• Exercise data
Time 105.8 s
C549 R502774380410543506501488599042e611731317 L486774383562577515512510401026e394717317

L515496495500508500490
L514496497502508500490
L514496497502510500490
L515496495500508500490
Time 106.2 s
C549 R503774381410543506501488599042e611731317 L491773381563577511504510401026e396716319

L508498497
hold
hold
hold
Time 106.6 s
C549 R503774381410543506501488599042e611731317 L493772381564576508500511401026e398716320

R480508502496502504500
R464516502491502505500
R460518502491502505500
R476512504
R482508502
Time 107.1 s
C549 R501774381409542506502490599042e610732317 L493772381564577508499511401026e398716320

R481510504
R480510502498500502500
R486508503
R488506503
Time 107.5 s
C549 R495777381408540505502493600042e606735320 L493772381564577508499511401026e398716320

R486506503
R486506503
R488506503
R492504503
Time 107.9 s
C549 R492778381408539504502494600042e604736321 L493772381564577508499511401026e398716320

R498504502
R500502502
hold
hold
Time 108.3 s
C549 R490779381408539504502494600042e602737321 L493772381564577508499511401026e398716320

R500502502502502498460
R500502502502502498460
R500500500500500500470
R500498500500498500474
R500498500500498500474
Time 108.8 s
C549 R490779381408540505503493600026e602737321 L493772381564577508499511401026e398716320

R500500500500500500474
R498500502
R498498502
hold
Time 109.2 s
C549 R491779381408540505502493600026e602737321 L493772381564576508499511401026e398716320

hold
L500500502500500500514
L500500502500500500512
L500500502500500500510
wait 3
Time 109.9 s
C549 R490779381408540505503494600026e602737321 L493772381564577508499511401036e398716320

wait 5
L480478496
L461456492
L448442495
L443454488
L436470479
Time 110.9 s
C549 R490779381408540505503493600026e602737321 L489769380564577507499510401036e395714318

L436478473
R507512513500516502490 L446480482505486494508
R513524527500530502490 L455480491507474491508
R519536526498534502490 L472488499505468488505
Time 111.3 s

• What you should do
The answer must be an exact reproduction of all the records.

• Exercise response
Time 105.8 s
C549 R502774380410543506501488599042e611731317 L486774383562577515512510401026e394717317

L515496495500508500490
L514496497502508500490
L514496497502510500490
L515496495500508500490
Time 106.2 s
C549 R503774381410543506501488599042e611731317 L491773381563577511504510401026e396716319

L508498497
hold
hold
hold
Time 106.6 s
C549 R503774381410543506501488599042e611731317 L493772381564576508500511401026e398716320

R480508502496502504500
R464516502491502505500
R460518502491502505500
R476512504
R482508502
Time 107.1 s
C549 R501774381409542506502490599042e610732317 L493772381564577508499511401026e398716320

R481510504
R480510502498500502500
R486508503
R488506503
Time 107.5 s
C549 R495777381408540505502493600042e606735320 L493772381564577508499511401026e398716320

R486506503
R486506503
R488506503
R492504503
Time 107.9 s
C549 R492778381408539504502494600042e604736321 L493772381564577508499511401026e398716320

R498504502
R500502502
hold
hold
Time 108.3 s
C549 R490779381408539504502494600042e602737321 L493772381564577508499511401026e398716320

R500502502502502498460
R500502502502502498460
R500500500500500500470
R500498500500498500474
R500498500500498500474
Time 108.8 s
C549 R490779381408540505503493600026e602737321 L493772381564577508499511401026e398716320

R500500500500500500474
R498500502
R498498502
hold
Time 109.2 s
C549 R491779381408540505502493600026e602737321 L493772381564576508499511401026e398716320

hold
L500500502500500500514
L500500502500500500512
L500500502500500500510
wait 3
Time 109.9 s
C549 R490779381408540505503494600026e602737321 L493772381564577508499511401036e398716320

wait 5
L480478496
L461456492
L448442495
L443454488
L436470479
Time 110.9 s
C549 R490779381408540505503493600026e602737321 L489769380564577507499510401036e395714318

L436478473
R507512513500516502490 L446480482505486494508
R513524527500530502490 L455480491507474491508
R519536526498534502490 L472488499505468488505
Time 111.3 s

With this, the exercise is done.